[ACT-R-users] experiments to validate behaviour of a cognitive model

Tue Sep 16 11:55:55 EDT 2008

Florian,

There is nothing particularly special about establishing the  
reliability of experimental results in order to model those results.  
The issues here are the same as establishing the reliability of any  
experimental result whether they are modeled or not.

The complexity of the task often means that there are many different  
strategies that human subjects can bring to bear in performing the  
task.
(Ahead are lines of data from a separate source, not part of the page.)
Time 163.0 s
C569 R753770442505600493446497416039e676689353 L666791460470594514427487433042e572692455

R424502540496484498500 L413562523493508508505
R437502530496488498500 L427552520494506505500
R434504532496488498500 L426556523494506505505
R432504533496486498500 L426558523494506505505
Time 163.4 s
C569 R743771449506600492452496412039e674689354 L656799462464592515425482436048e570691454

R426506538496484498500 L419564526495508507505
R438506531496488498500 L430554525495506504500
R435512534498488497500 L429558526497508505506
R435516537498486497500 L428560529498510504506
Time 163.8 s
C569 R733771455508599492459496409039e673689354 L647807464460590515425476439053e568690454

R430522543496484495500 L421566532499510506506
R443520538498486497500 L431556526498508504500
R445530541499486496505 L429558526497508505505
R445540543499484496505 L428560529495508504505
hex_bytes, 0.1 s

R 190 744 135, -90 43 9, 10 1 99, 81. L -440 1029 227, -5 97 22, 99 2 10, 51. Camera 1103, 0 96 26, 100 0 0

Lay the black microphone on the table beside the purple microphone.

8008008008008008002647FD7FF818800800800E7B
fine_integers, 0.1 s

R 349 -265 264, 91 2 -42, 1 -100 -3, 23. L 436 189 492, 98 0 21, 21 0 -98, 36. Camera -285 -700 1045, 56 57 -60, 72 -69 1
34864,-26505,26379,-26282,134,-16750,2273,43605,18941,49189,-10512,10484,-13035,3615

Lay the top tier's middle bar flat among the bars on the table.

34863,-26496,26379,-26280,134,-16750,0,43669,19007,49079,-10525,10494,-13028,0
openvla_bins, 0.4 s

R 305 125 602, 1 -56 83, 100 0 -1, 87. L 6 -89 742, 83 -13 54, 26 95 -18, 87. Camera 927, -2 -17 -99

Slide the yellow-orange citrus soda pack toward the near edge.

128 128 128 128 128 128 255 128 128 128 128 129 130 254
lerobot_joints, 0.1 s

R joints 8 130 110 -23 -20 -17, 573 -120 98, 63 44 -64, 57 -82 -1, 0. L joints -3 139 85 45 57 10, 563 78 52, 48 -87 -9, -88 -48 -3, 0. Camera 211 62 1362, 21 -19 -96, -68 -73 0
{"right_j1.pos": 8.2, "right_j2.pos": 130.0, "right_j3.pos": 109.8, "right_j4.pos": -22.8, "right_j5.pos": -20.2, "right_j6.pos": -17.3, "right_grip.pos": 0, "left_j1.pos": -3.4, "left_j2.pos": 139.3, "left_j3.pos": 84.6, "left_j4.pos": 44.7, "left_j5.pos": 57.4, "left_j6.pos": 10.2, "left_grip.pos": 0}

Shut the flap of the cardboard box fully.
As a trivial example, the number of strategies available in  
something like the attentional blink (or RSVP) task is small compared  
to the number of strategies that could be brought to bear by an expert  
playing chess (against an expert opponent).

Your example of a pilot flying thru a thunder storm is a lot like the  
chess example  in that small choices made early on may have a big  
impact on how the game or flight plays out.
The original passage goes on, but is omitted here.